He’s a local legend turned international celebrity, a small-town boy but a big-time writer, actor, and producer. His co-workers still call him “the tall ugly guy with the red shoes.” He could be anywhere in the world making a living with a quick wit and a gentle baritone voice, but his roots were too deep in Saint Paul, Minnesota.
When I told friends I was going to see the live broadcast of Garrison Keillor’s A Prairie Home Companion last weekend at the Fitzgerald Theater, I was shocked by how many people weren’t as excited about this as I was. “What’s a Prairie Home Companion?” they responded when I exclaimed where I was going.
Others, on the other hand, were over the moon.
“I’ve been listening to A Prairie Home Companion since I was five,” freshman Karintha Lowe ‘16 said. “My family always went on long road trips and we’d listen to it. Every Sunday morning, too.”
The radio show has been on the air for almost 40 years, with a short two-year hiatus in 1987 and then for a brief stint as American Radio Company of the Air (from ‘89 to ‘92; then it became APHC again). The APHC website quotes Keillor as saying, “When the show started, it was something funny to do with my friends, and then it became an achievement that I hoped would be successful, and now it’s a good way of life.”
The show is broadcast around the world on over 600 public radio stations with 4 million listeners.
But global acclaim aside; there’s another reason that I was so surprised that many Macalester students had never even heard Garrison Keillor’s name. It was in our very own Janet Wallace Auditorium, on July 6th, 1974, that this history-making radio show broadcast for the first time. You only had to pay a buck, or fifty cents if you were a kid, to see the show.
Now, ticket prices are steeper. The show’s home base is the Fitzgerald Theater, a newly renovated, intimate space with plush red seats and APHC t-shirts for sale.

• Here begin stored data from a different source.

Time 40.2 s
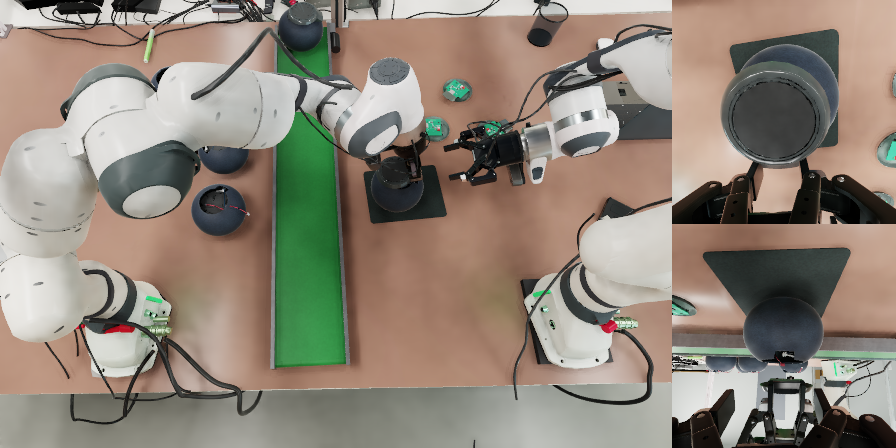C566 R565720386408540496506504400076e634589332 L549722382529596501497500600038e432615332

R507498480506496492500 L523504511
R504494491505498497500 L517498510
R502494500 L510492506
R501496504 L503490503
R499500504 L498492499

But it retained all of the charm and home-spun brilliance as I imagine it had in its early days.
Versatile vocal actors play a variety of characters each show. The night of the 16th, Ronald Reagan, George W. Bush, and Hilary Clinton talked about President’s Day; Minnesotan ice fishers shot the crap and chatted up a beautiful mermaid; Keillor’s classic character Guy Noir, a suave private eye, sat down with the granddaughter of F. Scott Fitzgerald. There was music, too – a soprano sang love songs with Keillor, and a tuba quintet backed up the original APHC band. The show highlighted Run Boy Run, an up-and-coming Arizona-based folk quintet, as their band or artist of the week.

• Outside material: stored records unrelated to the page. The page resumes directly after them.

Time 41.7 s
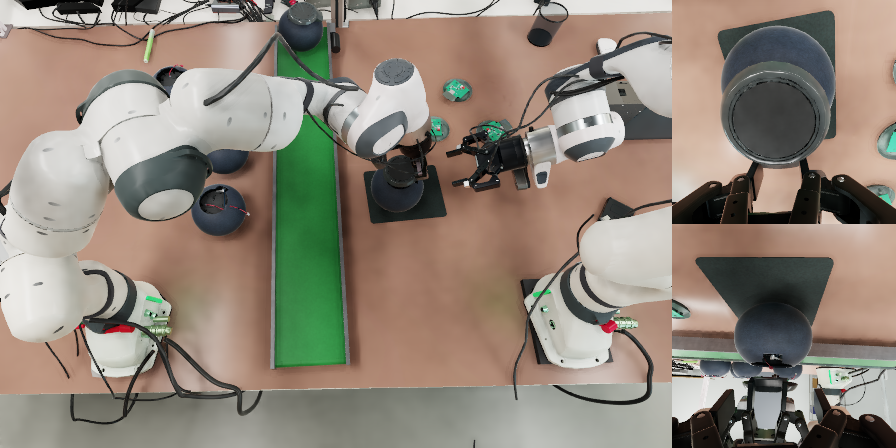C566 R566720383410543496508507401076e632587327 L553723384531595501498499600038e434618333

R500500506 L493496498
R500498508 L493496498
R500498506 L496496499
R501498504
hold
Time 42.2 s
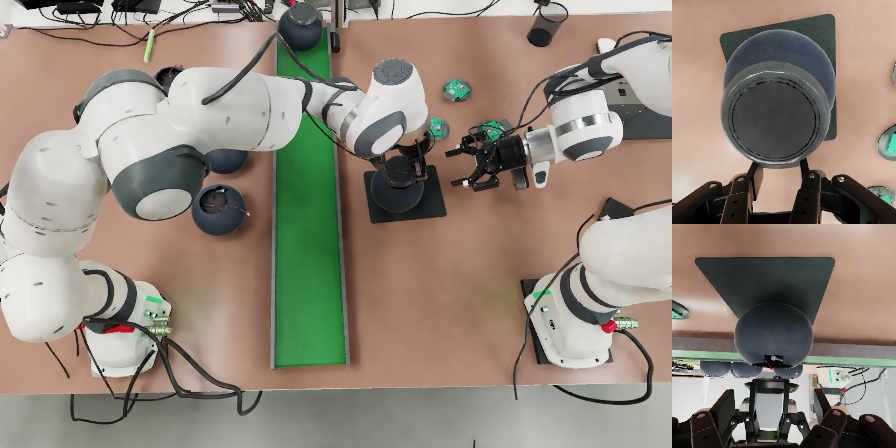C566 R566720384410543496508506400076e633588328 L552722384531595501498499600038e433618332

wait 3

I won’t forget watching A Prairie Home Companion come to life onstage for a long time. The familiar voice of Keillor, now a tall 70-year-old in beat-up red sneakers, was just as fresh, just as funny, just as heartwarming as I’d anticipated. The magic of the show was somehow only enhanced by the silent interruption of directors pacing on and off stage, gesturing to Keillor or the band to wrap it up, or keep going for another five minutes or so. Rather than distracting from the music and voices of the show, the presence of the crew onstage with the performers made it clear that the entire cast and crew – the band, the actors, the directors and sound guys, the singers, Keillor himself – has been doing this for years. They read lines as Barack Obama, sang arias, and played bluegrass tunes as easily as they smiled and joked with each other during breaks in the program.
“That’s the show, thanks for coming everybody!” Keillor sang out to a smiling audience at six o’clock on the dot. He seemed as relaxed and humble as he did when he spoke to his audience of a dozen 39 years ago, trying out the show with his friends in the J-Wall auditorium. He hasn’t changed a bit, it seems – it’s just that a few extra million people listen to his show
If you’re one of the folks who haven’t yet heard the show, give it a listen. It’s a Minnesota original and it’s bound to lift your spirits on a Sunday morning. Maybe you’ve got a lot of work to do, maybe you’re head’s still twinging a bit from last night and you just need some coffee, but A Prairie Home Companion still proves the ultimate tonic for the hum-drum pressures of everyday life. Its powers to make you laugh and soothe your soul are as strong as ever.